Customer-facing AI agents only get interesting when they know who they're talking to. Most don't. They respond generically, force users to restate preferences, and ignore everything the site has already learned about the visitor in the last ten minutes.
This accelerator shows you how to combine Snowplow Signals with AWS Bedrock AgentCore to build an agent that personalizes responses based on real-time behavioral data and persistent memory. The agent is built with the Strands Agents framework and runs in a Jupyter notebook environment. It uses a travel domain as the demo context, but the pattern applies to any customer-facing agent — support, shopping, advisory, or content recommendation.
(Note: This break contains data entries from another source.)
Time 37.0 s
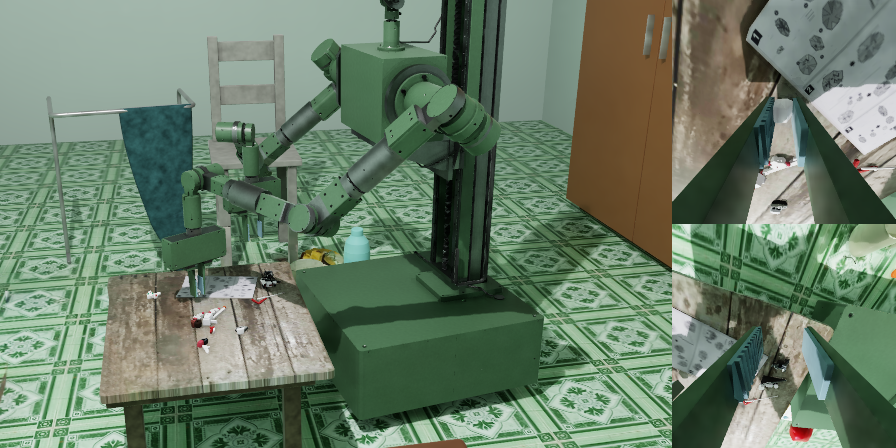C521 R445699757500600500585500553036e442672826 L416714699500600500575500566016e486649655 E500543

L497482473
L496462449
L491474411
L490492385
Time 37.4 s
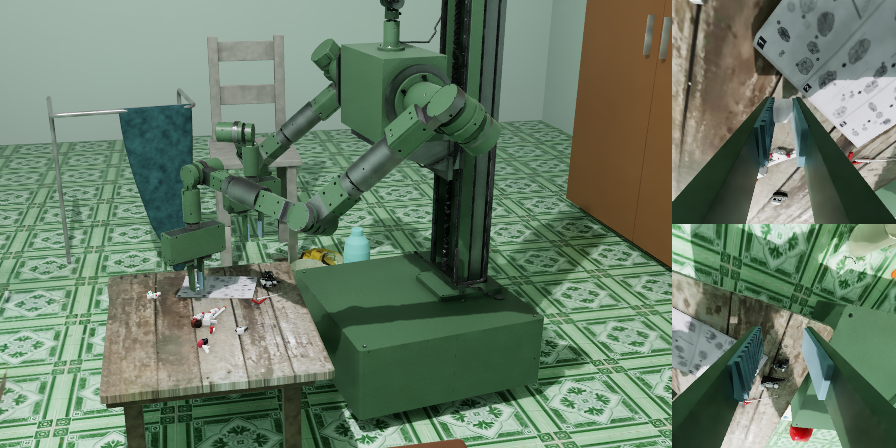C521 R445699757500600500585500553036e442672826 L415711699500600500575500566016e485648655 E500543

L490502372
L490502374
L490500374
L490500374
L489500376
Signals handles what the user is doing right now. AgentCore Memory handles what's known from past interactions. The agent gets both on every turn.
Use Cases
- E-commerce shopping assistant — personalize product recommendations based on what a user has browsed and compared in the current session
- Travel advisory agent — surface relevant destination suggestions using real-time browsing behavior combined with preferences captured in prior sessions
- Customer support agent — reduce time-to-resolution by giving the agent full session context before the first response, so users don't have to restate what they were doing
- Content recommendation — adapt editorial or media recommendations to what a user is actively engaging with on the page
Infrastructure Overview
- Snowplow Signals — processes raw event data into behavioral attributes served via the Profiles API; the agent fetches these at runtime to understand what the user is doing right now
- AWS Bedrock AgentCore Memory — provides managed short-term and long-term memory, automatically extracting preferences and facts from conversations so the agent builds context over time
- Strands Agents — open-source Python framework for building AI agents with custom tools and foundation models
- Snowplow JavaScript Tracker — captures behavioral events (page views, interactions, session data) from the front-end demo app
Additional Insights
The two-layer memory architecture — real-time behavioral context from Signals plus persistent conversational memory from AgentCore — is the core pattern here. Either layer can be adopted independently: teams already running Bedrock can add Signals for real-time context without adopting AgentCore Memory, and vice versa. The Strands Agents framework is also swappable; the Signals Profiles API integration works with any Python-based agent framework.